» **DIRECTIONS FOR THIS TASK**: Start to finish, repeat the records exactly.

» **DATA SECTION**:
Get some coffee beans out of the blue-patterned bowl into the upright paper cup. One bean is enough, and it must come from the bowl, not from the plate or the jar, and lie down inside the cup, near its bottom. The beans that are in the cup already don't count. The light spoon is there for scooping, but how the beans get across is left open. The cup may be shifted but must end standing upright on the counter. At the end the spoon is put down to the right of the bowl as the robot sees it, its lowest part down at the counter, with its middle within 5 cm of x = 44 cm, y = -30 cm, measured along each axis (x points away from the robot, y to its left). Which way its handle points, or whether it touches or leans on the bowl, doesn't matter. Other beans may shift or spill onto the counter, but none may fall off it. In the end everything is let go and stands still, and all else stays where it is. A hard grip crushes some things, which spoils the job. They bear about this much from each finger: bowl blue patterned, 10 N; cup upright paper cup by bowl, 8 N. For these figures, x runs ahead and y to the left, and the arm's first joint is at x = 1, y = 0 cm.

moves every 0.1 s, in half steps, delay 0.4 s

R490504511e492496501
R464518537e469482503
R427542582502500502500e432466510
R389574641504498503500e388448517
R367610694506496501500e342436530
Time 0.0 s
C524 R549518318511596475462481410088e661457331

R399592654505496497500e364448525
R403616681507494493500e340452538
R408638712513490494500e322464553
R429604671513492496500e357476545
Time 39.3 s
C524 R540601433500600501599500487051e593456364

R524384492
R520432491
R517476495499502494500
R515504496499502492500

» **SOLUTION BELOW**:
Get some coffee beans out of the blue-patterned bowl into the upright paper cup. One bean is enough, and it must come from the bowl, not from the plate or the jar, and lie down inside the cup, near its bottom. The beans that are in the cup already don't count. The light spoon is there for scooping, but how the beans get across is left open. The cup may be shifted but must end standing upright on the counter. At the end the spoon is put down to the right of the bowl as the robot sees it, its lowest part down at the counter, with its middle within 5 cm of x = 44 cm, y = -30 cm, measured along each axis (x points away from the robot, y to its left). Which way its handle points, or whether it touches or leans on the bowl, doesn't matter. Other beans may shift or spill onto the counter, but none may fall off it. In the end everything is let go and stands still, and all else stays where it is. A hard grip crushes some things, which spoils the job. They bear about this much from each finger: bowl blue patterned, 10 N; cup upright paper cup by bowl, 8 N. For these figures, x runs ahead and y to the left, and the arm's first joint is at x = 1, y = 0 cm.

moves every 0.1 s, in half steps, delay 0.4 s

R490504511e492496501
R464518537e469482503
R427542582502500502500e432466510
R389574641504498503500e388448517
R367610694506496501500e342436530
Time 0.0 s
C524 R549518318511596475462481410088e661457331

R399592654505496497500e364448525
R403616681507494493500e340452538
R408638712513490494500e322464553
R429604671513492496500e357476545
Time 39.3 s
C524 R540601433500600501599500487051e593456364

R524384492
R520432491
R517476495499502494500
R515504496499502492500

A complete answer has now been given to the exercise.